Du 8 février 2019 « je me suis engagée à vous rembourser je le ferai [..]dès que ma situation le permet je vous rembourserai soyez en sûr »,
Du 14 mai 2019 « je recommencerai à démarcher les banques pour faire un crédit »
Du 20 janvier 2020 « pour le remboursement de ma dette »
Du 5 février 2021 « je comprends bien que vous deviez mettre des choses en place pour récupérer votre argent. Donc faites ce que vous avez à faire.
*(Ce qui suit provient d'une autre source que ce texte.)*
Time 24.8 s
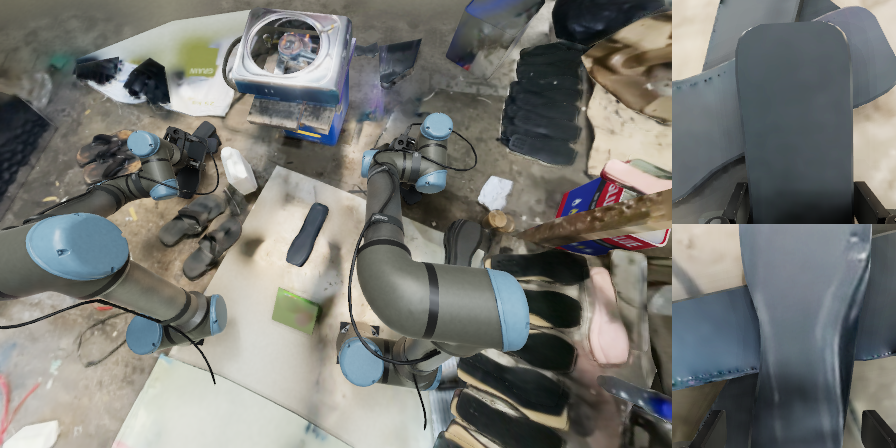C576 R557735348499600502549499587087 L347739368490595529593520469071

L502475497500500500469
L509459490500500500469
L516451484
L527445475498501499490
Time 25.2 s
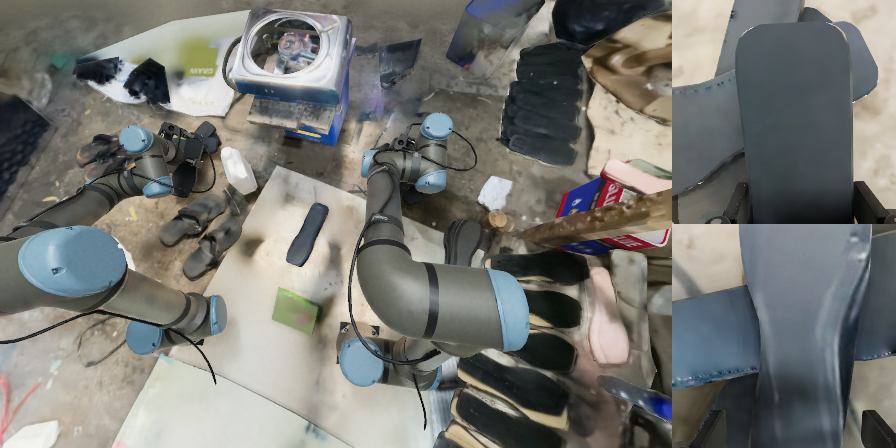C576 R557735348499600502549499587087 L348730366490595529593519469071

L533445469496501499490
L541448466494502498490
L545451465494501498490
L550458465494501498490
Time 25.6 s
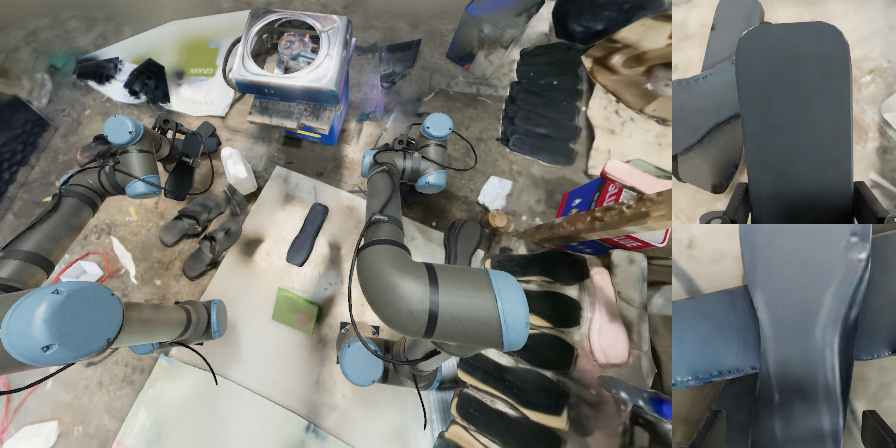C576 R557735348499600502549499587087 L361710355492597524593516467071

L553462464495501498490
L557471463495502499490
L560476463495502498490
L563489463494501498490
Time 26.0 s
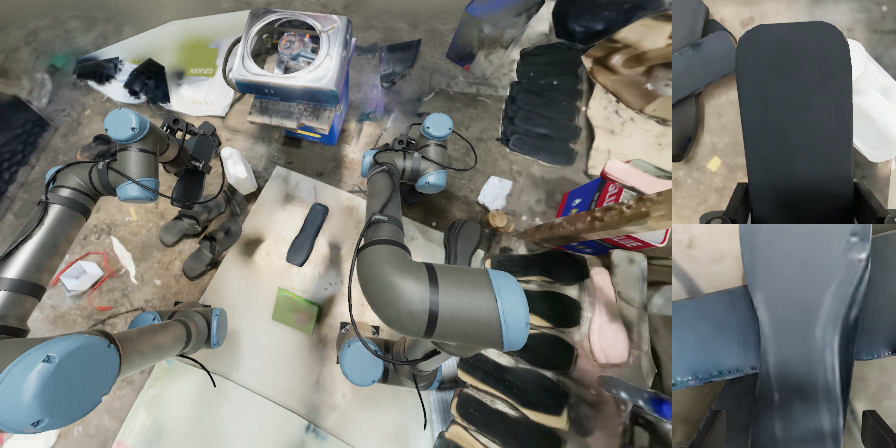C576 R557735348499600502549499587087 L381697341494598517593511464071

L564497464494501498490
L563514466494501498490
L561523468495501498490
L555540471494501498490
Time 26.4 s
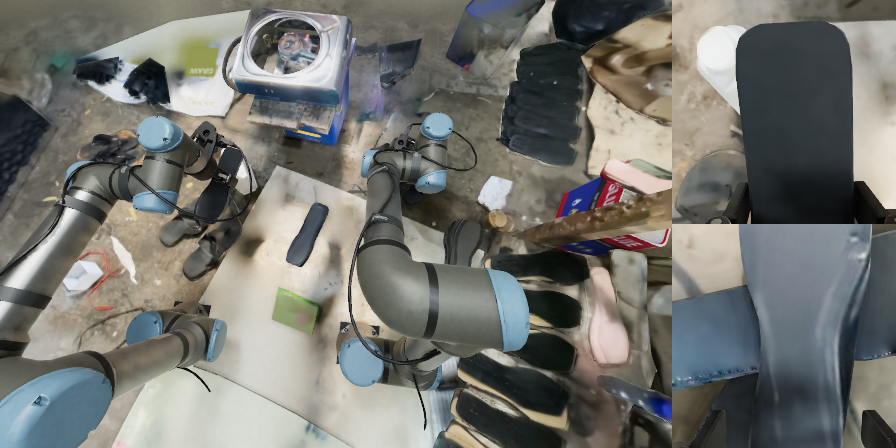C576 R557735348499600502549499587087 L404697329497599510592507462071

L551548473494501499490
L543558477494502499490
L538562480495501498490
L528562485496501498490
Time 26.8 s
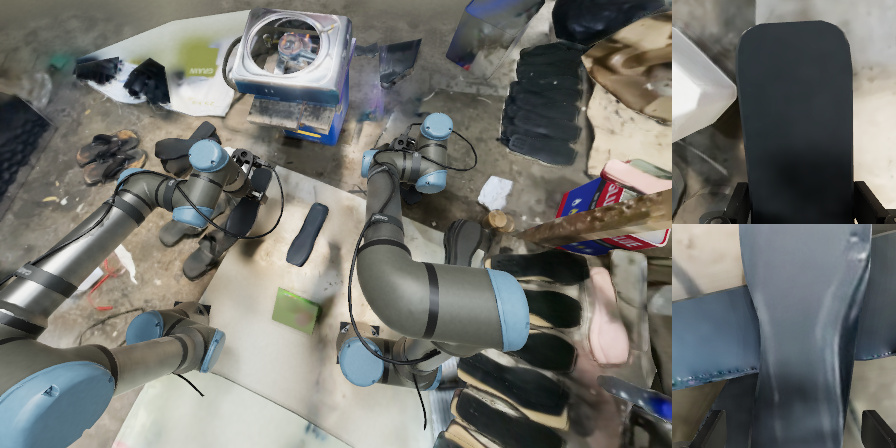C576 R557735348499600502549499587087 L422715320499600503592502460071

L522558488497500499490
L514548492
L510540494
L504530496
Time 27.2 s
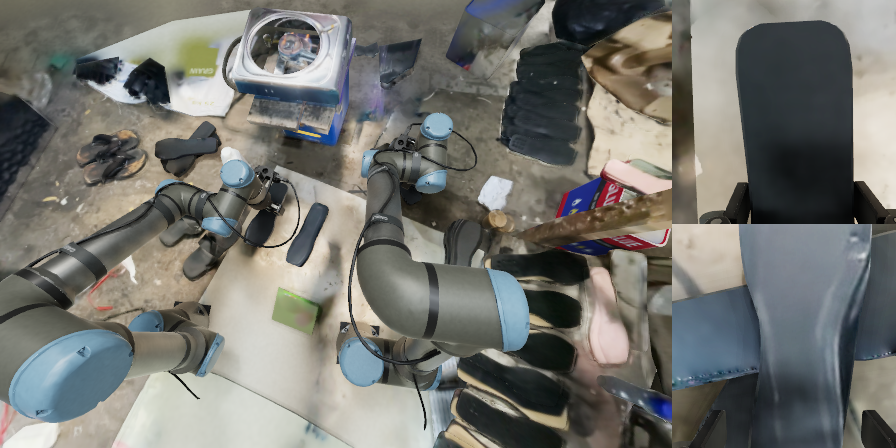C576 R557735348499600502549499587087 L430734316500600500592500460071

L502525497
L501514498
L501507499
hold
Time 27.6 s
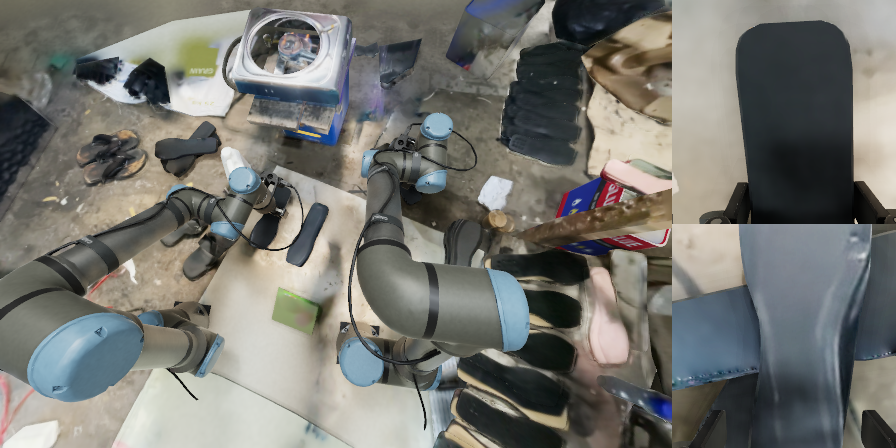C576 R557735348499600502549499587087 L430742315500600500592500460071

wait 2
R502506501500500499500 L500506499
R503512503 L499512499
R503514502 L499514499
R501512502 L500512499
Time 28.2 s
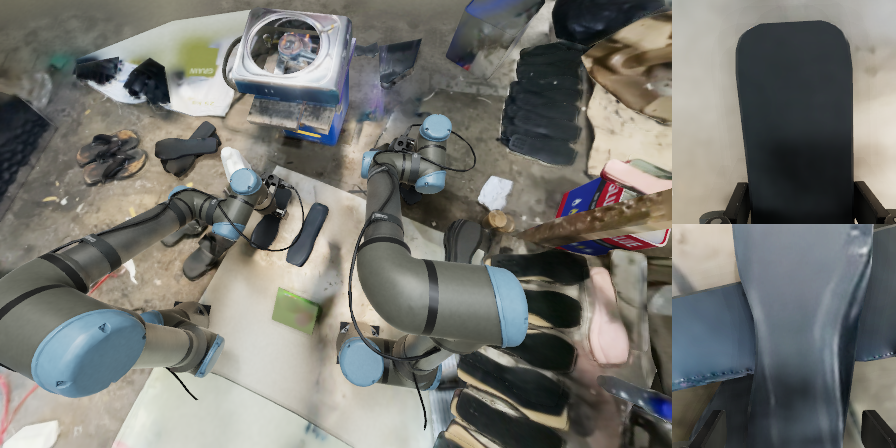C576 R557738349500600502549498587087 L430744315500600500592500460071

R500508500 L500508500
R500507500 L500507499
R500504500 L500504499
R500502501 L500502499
Je suis redevable envers vous c’est une certitude »,
elle mentionne à plusieurs reprises la nécessité de remboursement et son engagement en ce sens, et ce pendant une période de 2 ans et demi.
Si Madame [F] [T] indique par conclusions de son conseil, que Monsieur [U] [J] est à l’origine de cette demande de remboursement, et s’est montré insistant, elle ne produit pas de pièces pour justifier ces allégations et se réfère au contenu des courriels produits par les époux [J] dont il n’apparait aucune réponse de sa part mentionnant la pression qu’elle aurait subie, ou l’intention libérale qu’elle allègue.
Par ailleurs, il apparait que les époux [J] indiquent avoir déjà perçu de Madame [T] [F], la somme de 3424,11 euros de novembre 2016 à octobre 2017.
En conséquence, le versement de la somme de 25.000 euros ne peut être qualifié d’intention libérale, et sera donc qualifié de prêt.
S’agissant de la prescription de l’action en demande de remboursement, il convient de retenir le dernier message en date du 5 février 2021, par lequel la débitrice reconnait le droit au remboursement des époux [J], de sorte que conformément à l’interruption du délai de prescription mentionné à l’article 2240 du code civil, l’assignation ayant été délivrée en date du 7 mars 2023, il n’y a pas lieu de constater la prescription de l’action.
Sur les autres demandes
Sur les dépens
Aux termes de l’article 696 du Code de procédure civile, la partie perdante est condamnée aux dépens, à moins que le juge, par décision motivée, n’en mette la totalité ou une fraction à la charge d’une autre partie.
Les dépens seront réservés
Sur les frais irrépétibles
Aux termes de l’article 700 du Code de procédure civile, le juge condamne la partie tenue aux dépens ou qui perd son procès à payer à l’autre partie la somme qu’il détermine au titre des frais exposés et non compris dans les dépens. Le juge tient compte de l’équité ou de la situation économique de la partie condamnée. Il peut, même d’office, pour des raisons tirées des mêmes considérations, dire qu’il n’y a lieu à condamnation.
L’équité commande de rejeter les demandes en paiement au titre des frais de l’incident sur le fondement de l’article 700 du code de procédure civile
PAR CES MOTIFS
Nous, Magali ESTEVE, juge de la mise en état, statuant publiquement, par ordonnance contradictoire mise à disposition au greffe, susceptible d’appel dans les conditions prévues par l’article 795 du code de procédure civile ;
DEBOUTONS Madame [F] [T] de sa demande tendant à déclarer Monsieur [U] [J] irrecevable
DISONS que le versement de la somme de 25.000 euros, du compte joint de Monsieur [U] [J] et Madame [H] [G] épouse [J] au profit de Madame [F] [T], relève d’un prêt ;
DEBOUTONS Madame [F] [T] de sa demande tendant à déclarer l’action en paiement prescrite
DEBOUTONS les parties de leurs autres demandes plus amples ou contraires
DEBOUTONS Monsieur [U] [J] et Madame [H] [G] épouse [J] de leur demande au titre des frais d’incident sur le fondement de l’article 700 du code de procédure civile,
RESERVONS les dépens de l’incident
RENVOYONS l’affaire à la mise en état électronique du 17 Mars 2026 pour fixation après éventuels échanges de dernières conclusions des parties avant cette date.